168h after dosing, small amounts of remaining radioactivity were found in skin (0.06-0.08%) and carcass (0.05-0.06%). Mean concentrations of radioactivity were below 1.2µg Eq/g in all organs and tissues. (Refer to Table 5)
After daily administration of non-radiolabelled Protectol PE for 14days at a dose level of 400mg/kg b.w., and one radiolabelled administration at a dose level of 400mg/kg b.w. on day15 (experiment 7), the mean recoveries of radioactivity were >90%. Total excretion of radioactivity via urine after 168h was 96.7% and 88.5% for females. After 168h the total amount of radioactivity excreted via feces was found to be 1.4% for males and 1.7% for females. These excretion data from urine and feces indicate rapid excretion of the absorbed material.

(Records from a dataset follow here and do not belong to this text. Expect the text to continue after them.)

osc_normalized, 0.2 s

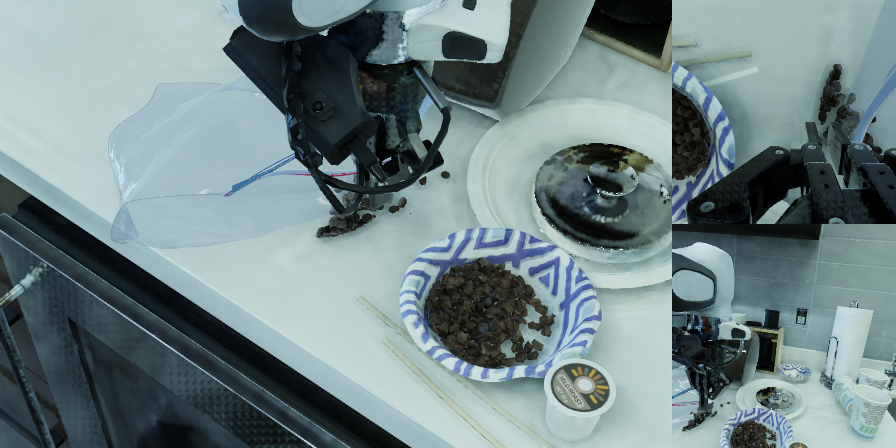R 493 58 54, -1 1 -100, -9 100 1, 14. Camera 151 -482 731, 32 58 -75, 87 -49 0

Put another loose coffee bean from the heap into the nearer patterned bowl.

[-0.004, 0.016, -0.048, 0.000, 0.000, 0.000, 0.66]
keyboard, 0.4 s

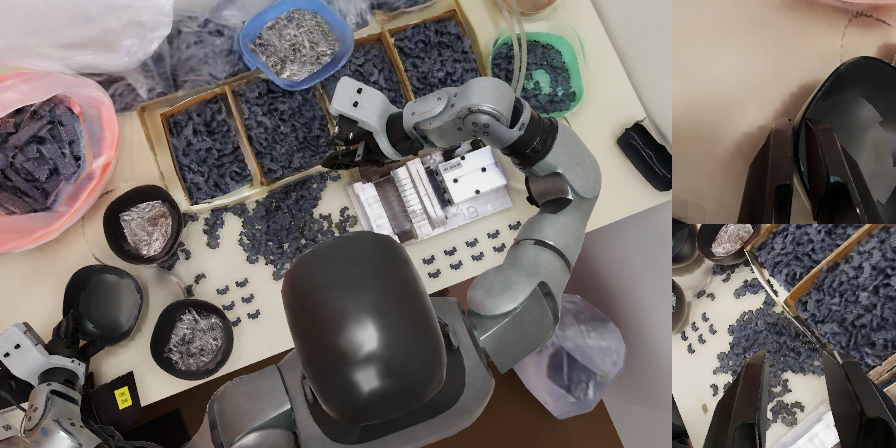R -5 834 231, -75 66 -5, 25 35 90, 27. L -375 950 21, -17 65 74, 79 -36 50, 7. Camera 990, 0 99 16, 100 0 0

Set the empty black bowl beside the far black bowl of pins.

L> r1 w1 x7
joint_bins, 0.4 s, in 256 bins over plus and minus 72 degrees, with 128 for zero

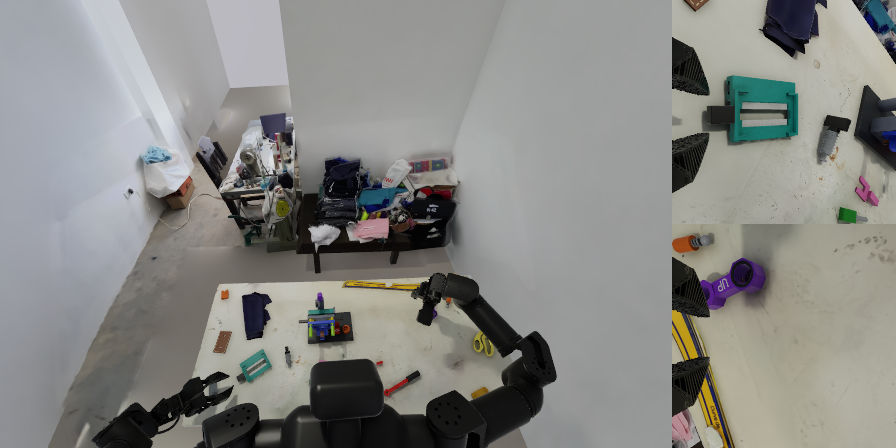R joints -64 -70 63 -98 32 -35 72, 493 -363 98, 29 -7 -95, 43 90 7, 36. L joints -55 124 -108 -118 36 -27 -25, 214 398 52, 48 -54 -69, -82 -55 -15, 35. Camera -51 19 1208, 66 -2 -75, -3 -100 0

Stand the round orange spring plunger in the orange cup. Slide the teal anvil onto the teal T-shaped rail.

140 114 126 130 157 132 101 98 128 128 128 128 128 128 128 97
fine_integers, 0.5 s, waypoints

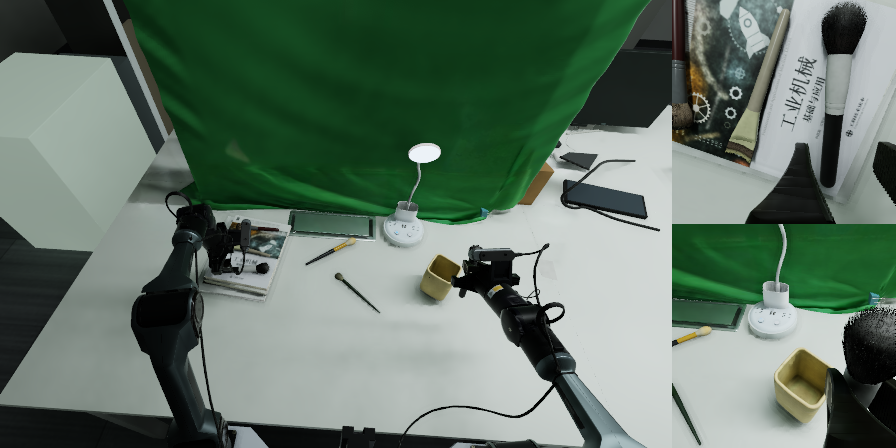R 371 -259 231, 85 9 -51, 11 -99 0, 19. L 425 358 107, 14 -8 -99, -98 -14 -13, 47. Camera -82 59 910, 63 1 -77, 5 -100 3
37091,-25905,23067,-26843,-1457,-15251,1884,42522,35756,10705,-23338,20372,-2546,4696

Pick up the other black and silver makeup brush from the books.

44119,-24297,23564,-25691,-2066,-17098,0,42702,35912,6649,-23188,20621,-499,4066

168h post-dosing, small amounts of remaining radioactivity were found in skin (0.06%) and carcass (0.05%). Mean concentrations of radioactivity were generally below 3.5μg Eq/g in all organs and tissues. (Refer to Table 6)

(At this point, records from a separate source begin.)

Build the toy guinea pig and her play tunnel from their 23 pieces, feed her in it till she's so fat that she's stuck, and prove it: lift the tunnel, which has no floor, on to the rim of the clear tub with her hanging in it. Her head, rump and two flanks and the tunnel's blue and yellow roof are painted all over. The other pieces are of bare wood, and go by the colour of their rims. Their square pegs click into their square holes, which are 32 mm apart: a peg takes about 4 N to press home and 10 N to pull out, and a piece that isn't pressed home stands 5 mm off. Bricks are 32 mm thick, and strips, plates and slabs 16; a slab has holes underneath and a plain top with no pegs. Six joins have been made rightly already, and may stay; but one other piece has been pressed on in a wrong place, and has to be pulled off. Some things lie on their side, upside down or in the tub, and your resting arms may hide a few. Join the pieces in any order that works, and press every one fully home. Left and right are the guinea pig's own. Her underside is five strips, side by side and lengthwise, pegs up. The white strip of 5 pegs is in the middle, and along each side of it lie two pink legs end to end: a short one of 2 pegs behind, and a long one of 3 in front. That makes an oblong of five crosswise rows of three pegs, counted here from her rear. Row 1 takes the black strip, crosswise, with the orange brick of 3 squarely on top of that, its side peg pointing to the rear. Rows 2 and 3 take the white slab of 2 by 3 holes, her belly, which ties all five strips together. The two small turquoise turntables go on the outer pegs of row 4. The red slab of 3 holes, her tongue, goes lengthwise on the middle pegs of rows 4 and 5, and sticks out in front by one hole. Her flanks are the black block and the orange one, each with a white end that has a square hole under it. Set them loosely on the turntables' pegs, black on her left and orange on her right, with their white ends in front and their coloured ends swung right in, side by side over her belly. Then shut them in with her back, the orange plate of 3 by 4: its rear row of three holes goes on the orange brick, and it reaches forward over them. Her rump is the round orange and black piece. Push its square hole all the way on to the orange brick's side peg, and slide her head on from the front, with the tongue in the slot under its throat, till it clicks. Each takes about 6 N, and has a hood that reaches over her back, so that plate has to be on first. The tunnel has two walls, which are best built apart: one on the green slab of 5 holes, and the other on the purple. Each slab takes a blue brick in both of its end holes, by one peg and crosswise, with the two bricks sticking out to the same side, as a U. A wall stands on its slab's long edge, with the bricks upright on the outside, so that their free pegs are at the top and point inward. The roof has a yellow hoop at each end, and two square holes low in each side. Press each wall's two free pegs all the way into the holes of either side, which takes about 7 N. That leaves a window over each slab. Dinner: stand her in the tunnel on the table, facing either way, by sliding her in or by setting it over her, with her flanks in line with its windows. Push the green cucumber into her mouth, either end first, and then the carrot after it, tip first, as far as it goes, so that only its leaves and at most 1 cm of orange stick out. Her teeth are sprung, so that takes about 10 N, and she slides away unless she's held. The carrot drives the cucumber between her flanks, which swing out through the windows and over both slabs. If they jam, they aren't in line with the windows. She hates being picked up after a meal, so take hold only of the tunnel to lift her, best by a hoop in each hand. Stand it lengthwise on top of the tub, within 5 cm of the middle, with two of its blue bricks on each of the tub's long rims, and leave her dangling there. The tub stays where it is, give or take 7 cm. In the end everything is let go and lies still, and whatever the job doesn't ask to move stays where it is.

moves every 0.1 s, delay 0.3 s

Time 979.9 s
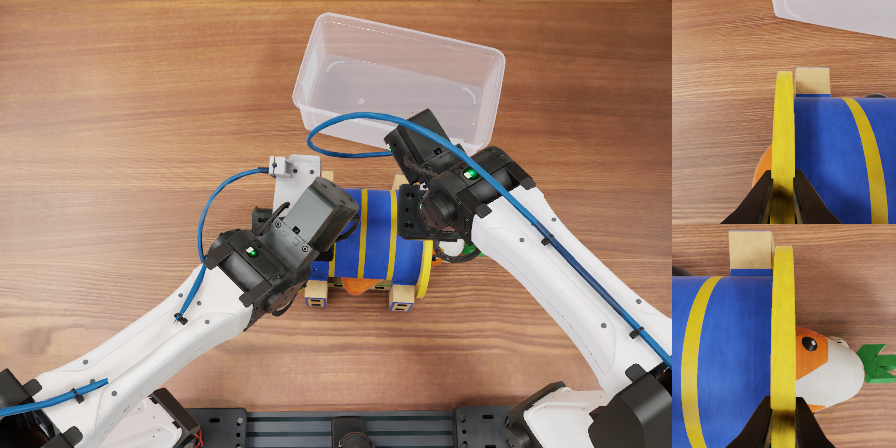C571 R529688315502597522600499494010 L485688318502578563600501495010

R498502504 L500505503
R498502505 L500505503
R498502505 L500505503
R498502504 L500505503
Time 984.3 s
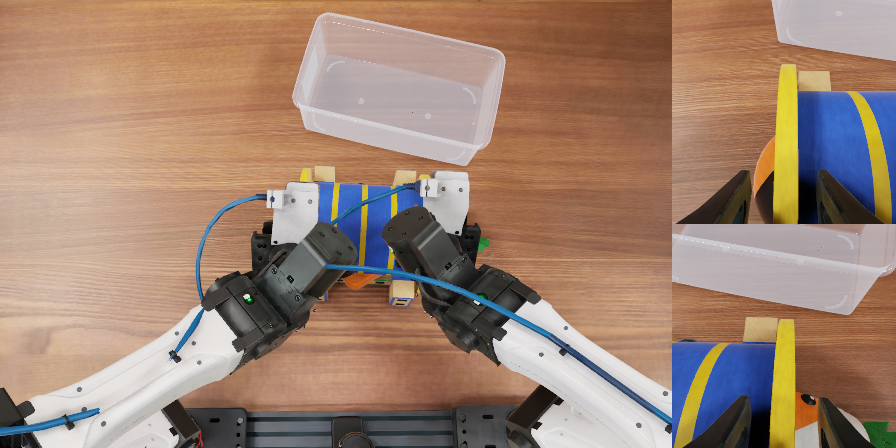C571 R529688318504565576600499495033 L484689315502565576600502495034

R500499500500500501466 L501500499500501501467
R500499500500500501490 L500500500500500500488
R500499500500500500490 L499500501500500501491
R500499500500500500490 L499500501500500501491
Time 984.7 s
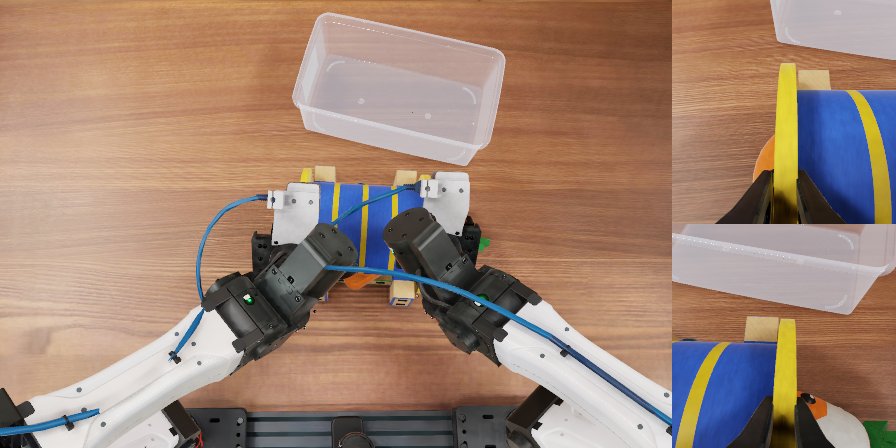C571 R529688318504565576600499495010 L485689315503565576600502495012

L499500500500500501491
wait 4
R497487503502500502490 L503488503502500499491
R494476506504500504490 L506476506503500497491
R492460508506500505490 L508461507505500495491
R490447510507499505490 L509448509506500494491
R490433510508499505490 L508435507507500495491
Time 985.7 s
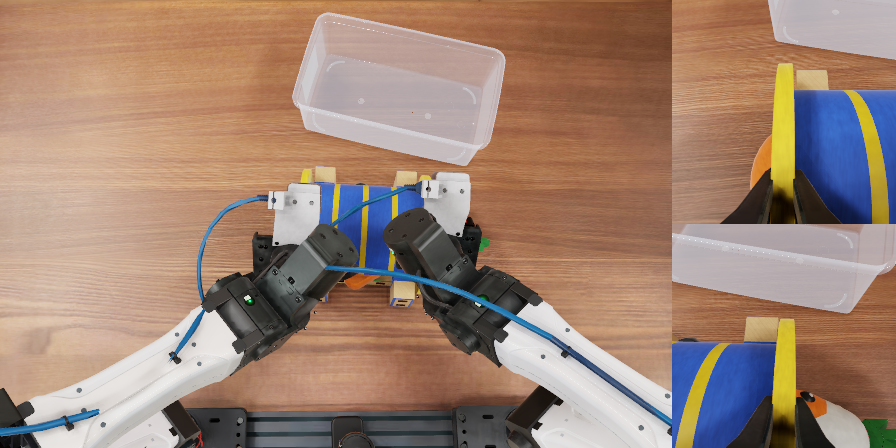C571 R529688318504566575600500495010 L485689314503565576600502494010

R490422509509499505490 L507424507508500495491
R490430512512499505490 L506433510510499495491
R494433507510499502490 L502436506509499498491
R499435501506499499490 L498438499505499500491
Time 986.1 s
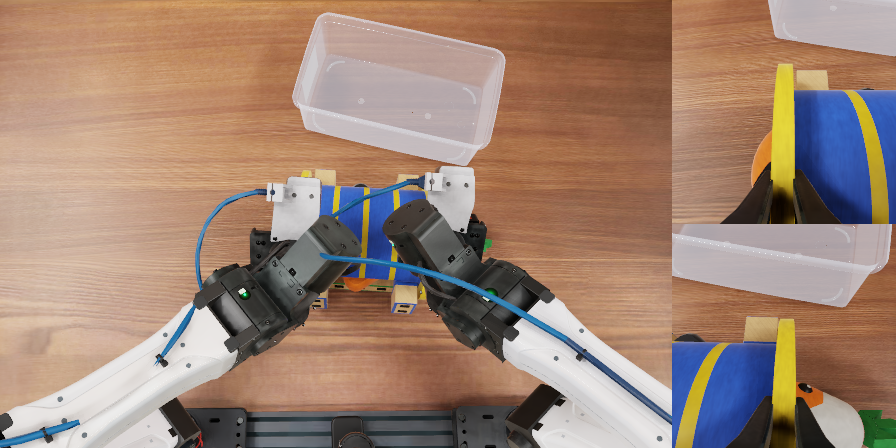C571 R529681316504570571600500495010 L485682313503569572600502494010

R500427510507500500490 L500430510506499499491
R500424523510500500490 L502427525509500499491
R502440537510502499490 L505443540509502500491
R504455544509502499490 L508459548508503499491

For the high dose and the low dose, the portion of radioactivity found in urine was comparable, indicating a comparable bioavailability of Protectol PE at the tested dose levels. The excretion pattern after multiple dosing was not changed as compared to a single dose of Protectol PE at 400mg/kg b.w. The results of the balance and excretion experiments also show that there was no sex-difference in the excretion pattern at both dose levels.

Within 72h after administration of 14C-Protectol PE, excretion via bile was found to be about 5.6% and 4.6% of the administered radioactivity in male and female animals at the high dose level of 400mg/kg b.w. (experiment 10), respectively.

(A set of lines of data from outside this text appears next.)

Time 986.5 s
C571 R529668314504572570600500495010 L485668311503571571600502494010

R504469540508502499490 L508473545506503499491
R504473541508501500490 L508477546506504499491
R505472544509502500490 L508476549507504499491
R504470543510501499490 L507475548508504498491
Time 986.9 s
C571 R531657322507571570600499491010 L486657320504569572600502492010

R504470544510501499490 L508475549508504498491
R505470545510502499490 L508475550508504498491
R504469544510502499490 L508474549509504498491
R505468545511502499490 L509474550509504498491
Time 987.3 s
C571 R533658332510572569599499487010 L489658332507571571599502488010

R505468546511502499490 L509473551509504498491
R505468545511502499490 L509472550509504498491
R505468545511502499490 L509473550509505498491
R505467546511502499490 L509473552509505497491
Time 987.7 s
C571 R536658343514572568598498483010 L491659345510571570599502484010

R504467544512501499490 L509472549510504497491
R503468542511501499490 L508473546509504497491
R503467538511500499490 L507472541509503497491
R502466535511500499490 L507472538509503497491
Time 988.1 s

At a dose of 40mg/kg b.w. (experiment 11), excretion via bile was found to be about 3.4% of the administered radioactivity in female animals within 72h.
For both experiments, biliary excretion was highest within the first 6h post dosing and declined gradually thereafter until 72h. Assuming that the amount of radioactivity excreted represents the bioavailable portion (sum of % radioactivity in urine, cage wash, carcass and bile) of the dose, bioavailability was calculated in the bile excretion experiments to be approximately 75-98% for both dose levels. (Refer to Table 7)

Applicant's summary and conclusion

Conclusions:
Interpretation of results (migrated information): no bioaccumulation potential based on study results
Putting all data together, it is concluded that after single oral administration, 14C-Protectol PE was rapidly and almost completely absorbed from the gastrointestinal tract. The excretion of radioactivity was very rapid and occurred mainly via the urine within 24h post dosing. Based on the amounts of radioactivity excreted via bile and urine, the high bioavailability of 14C-Protectol PE was confirmed, since the sum of radioactivity excreted via bile and urine was over 90% of the recovered radioactivity in the bile experiments. Within the current study, the bioavailability of 14C-Protectol PE was comparable at the dose of 400 and 40 mg/kg b.w. The plasma kinetics demonstrated that an increase of the dose resulted in an over proportional increase of the AUC-values, indicating a saturation of excretion with increasing dose. After absorption, radioactive material was distributed in all organs and tissues.